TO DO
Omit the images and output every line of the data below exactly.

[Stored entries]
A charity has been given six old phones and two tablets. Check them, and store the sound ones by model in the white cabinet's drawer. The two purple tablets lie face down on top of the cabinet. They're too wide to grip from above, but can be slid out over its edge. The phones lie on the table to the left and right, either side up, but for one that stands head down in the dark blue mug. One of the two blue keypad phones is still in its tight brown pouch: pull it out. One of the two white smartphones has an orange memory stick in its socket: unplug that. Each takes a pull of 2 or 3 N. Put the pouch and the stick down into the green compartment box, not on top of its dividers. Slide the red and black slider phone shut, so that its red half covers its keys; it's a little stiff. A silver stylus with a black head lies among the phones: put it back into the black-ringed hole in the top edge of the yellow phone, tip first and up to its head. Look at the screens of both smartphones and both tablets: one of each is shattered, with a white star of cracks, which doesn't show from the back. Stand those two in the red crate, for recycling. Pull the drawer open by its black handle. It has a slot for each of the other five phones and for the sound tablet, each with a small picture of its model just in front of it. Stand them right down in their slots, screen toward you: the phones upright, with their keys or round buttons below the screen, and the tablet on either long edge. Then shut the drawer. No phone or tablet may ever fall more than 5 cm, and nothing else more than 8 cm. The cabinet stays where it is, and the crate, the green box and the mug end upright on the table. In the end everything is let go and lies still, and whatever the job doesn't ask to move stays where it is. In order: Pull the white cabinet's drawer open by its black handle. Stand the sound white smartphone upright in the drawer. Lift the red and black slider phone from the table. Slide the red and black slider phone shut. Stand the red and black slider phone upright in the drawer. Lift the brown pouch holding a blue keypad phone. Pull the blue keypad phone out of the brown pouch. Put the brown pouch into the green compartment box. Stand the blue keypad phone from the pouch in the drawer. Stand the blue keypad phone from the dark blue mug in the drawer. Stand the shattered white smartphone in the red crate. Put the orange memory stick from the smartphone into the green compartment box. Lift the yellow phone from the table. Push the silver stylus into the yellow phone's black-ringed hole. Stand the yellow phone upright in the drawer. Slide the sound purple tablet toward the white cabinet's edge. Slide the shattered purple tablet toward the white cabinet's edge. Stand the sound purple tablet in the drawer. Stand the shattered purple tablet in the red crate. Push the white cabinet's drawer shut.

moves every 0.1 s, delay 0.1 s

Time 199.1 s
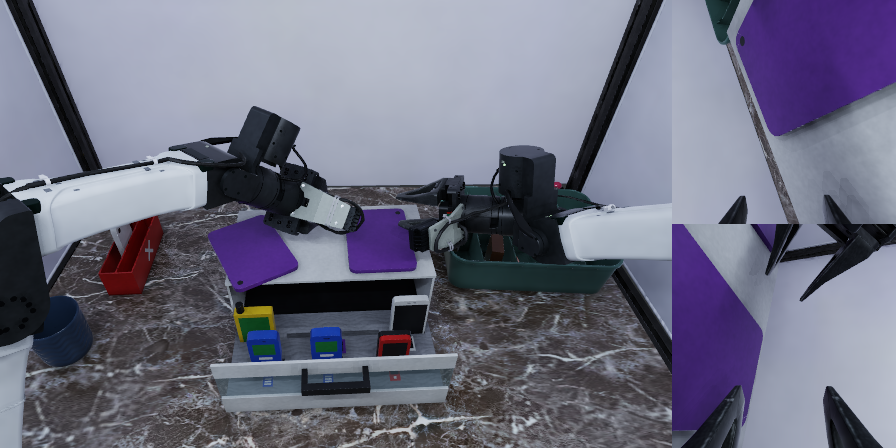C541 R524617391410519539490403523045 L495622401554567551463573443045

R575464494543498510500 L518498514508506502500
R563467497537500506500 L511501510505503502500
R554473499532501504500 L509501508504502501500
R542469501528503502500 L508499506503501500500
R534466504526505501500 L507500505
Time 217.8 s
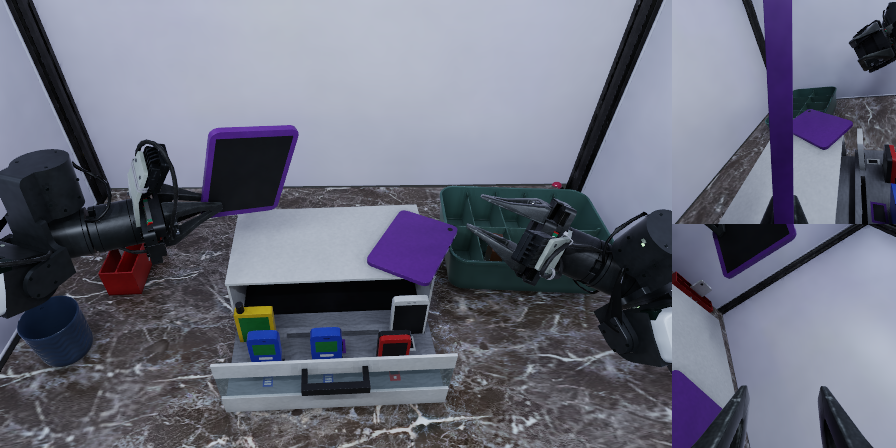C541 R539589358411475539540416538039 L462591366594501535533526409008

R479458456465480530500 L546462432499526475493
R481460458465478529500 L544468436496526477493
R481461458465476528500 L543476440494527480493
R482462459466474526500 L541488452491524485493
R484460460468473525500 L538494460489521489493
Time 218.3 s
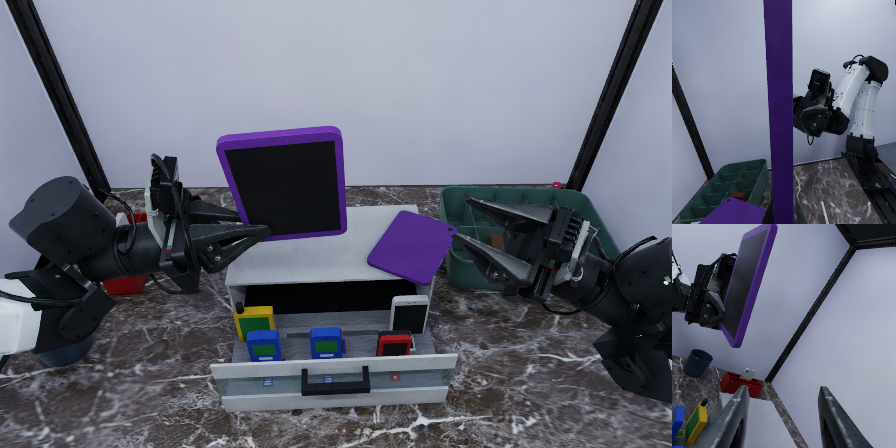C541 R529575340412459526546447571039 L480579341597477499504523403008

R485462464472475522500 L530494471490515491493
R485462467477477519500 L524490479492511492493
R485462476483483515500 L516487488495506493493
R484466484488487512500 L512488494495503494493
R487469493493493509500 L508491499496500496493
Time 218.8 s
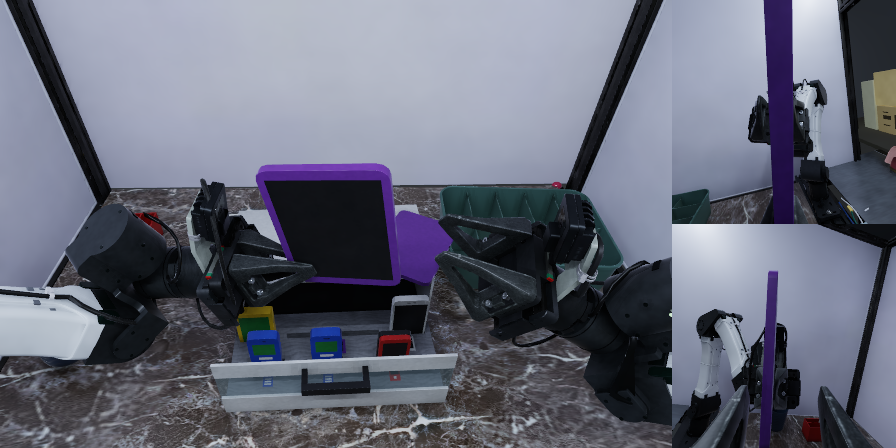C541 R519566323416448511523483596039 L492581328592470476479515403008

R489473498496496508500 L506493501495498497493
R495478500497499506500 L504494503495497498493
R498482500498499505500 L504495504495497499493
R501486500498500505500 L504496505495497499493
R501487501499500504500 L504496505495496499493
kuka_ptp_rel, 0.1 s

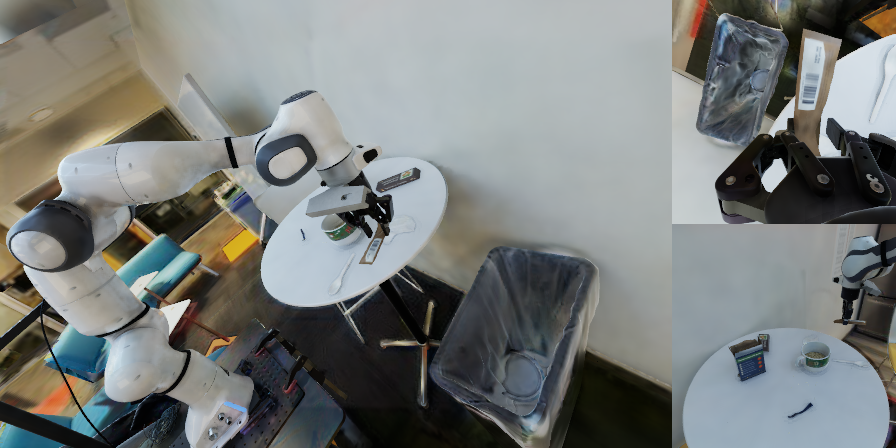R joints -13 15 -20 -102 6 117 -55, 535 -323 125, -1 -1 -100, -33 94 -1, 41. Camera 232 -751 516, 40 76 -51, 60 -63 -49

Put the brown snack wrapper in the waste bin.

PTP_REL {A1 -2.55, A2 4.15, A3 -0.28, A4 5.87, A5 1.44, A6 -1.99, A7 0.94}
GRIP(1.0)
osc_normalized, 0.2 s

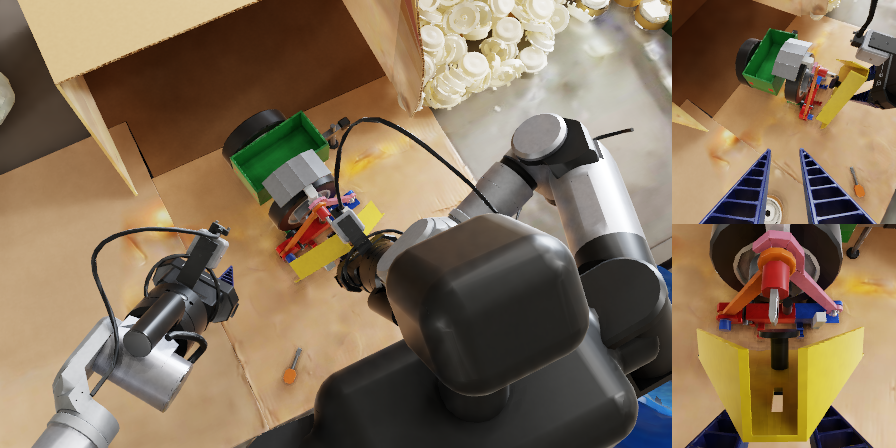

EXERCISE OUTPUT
A charity has been given six old phones and two tablets. Check them, and store the sound ones by model in the white cabinet's drawer. The two purple tablets lie face down on top of the cabinet. They're too wide to grip from above, but can be slid out over its edge. The phones lie on the table to the left and right, either side up, but for one that stands head down in the dark blue mug. One of the two blue keypad phones is still in its tight brown pouch: pull it out. One of the two white smartphones has an orange memory stick in its socket: unplug that. Each takes a pull of 2 or 3 N. Put the pouch and the stick down into the green compartment box, not on top of its dividers. Slide the red and black slider phone shut, so that its red half covers its keys; it's a little stiff. A silver stylus with a black head lies among the phones: put it back into the black-ringed hole in the top edge of the yellow phone, tip first and up to its head. Look at the screens of both smartphones and both tablets: one of each is shattered, with a white star of cracks, which doesn't show from the back. Stand those two in the red crate, for recycling. Pull the drawer open by its black handle. It has a slot for each of the other five phones and for the sound tablet, each with a small picture of its model just in front of it. Stand them right down in their slots, screen toward you: the phones upright, with their keys or round buttons below the screen, and the tablet on either long edge. Then shut the drawer. No phone or tablet may ever fall more than 5 cm, and nothing else more than 8 cm. The cabinet stays where it is, and the crate, the green box and the mug end upright on the table. In the end everything is let go and lies still, and whatever the job doesn't ask to move stays where it is. In order: Pull the white cabinet's drawer open by its black handle. Stand the sound white smartphone upright in the drawer. Lift the red and black slider phone from the table. Slide the red and black slider phone shut. Stand the red and black slider phone upright in the drawer. Lift the brown pouch holding a blue keypad phone. Pull the blue keypad phone out of the brown pouch. Put the brown pouch into the green compartment box. Stand the blue keypad phone from the pouch in the drawer. Stand the blue keypad phone from the dark blue mug in the drawer. Stand the shattered white smartphone in the red crate. Put the orange memory stick from the smartphone into the green compartment box. Lift the yellow phone from the table. Push the silver stylus into the yellow phone's black-ringed hole. Stand the yellow phone upright in the drawer. Slide the sound purple tablet toward the white cabinet's edge. Slide the shattered purple tablet toward the white cabinet's edge. Stand the sound purple tablet in the drawer. Stand the shattered purple tablet in the red crate. Push the white cabinet's drawer shut.

moves every 0.1 s, delay 0.1 s

Time 199.1 s
C541 R524617391410519539490403523045 L495622401554567551463573443045

R575464494543498510500 L518498514508506502500
R563467497537500506500 L511501510505503502500
R554473499532501504500 L509501508504502501500
R542469501528503502500 L508499506503501500500
R534466504526505501500 L507500505
Time 217.8 s
C541 R539589358411475539540416538039 L462591366594501535533526409008

R479458456465480530500 L546462432499526475493
R481460458465478529500 L544468436496526477493
R481461458465476528500 L543476440494527480493
R482462459466474526500 L541488452491524485493
R484460460468473525500 L538494460489521489493
Time 218.3 s
C541 R529575340412459526546447571039 L480579341597477499504523403008

R485462464472475522500 L530494471490515491493
R485462467477477519500 L524490479492511492493
R485462476483483515500 L516487488495506493493
R484466484488487512500 L512488494495503494493
R487469493493493509500 L508491499496500496493
Time 218.8 s
C541 R519566323416448511523483596039 L492581328592470476479515403008

R489473498496496508500 L506493501495498497493
R495478500497499506500 L504494503495497498493
R498482500498499505500 L504495504495497499493
R501486500498500505500 L504496505495497499493
R501487501499500504500 L504496505495496499493
kuka_ptp_rel, 0.1 s

R joints -13 15 -20 -102 6 117 -55, 535 -323 125, -1 -1 -100, -33 94 -1, 41. Camera 232 -751 516, 40 76 -51, 60 -63 -49

Put the brown snack wrapper in the waste bin.

PTP_REL {A1 -2.55, A2 4.15, A3 -0.28, A4 5.87, A5 1.44, A6 -1.99, A7 0.94}
GRIP(1.0)
osc_normalized, 0.2 s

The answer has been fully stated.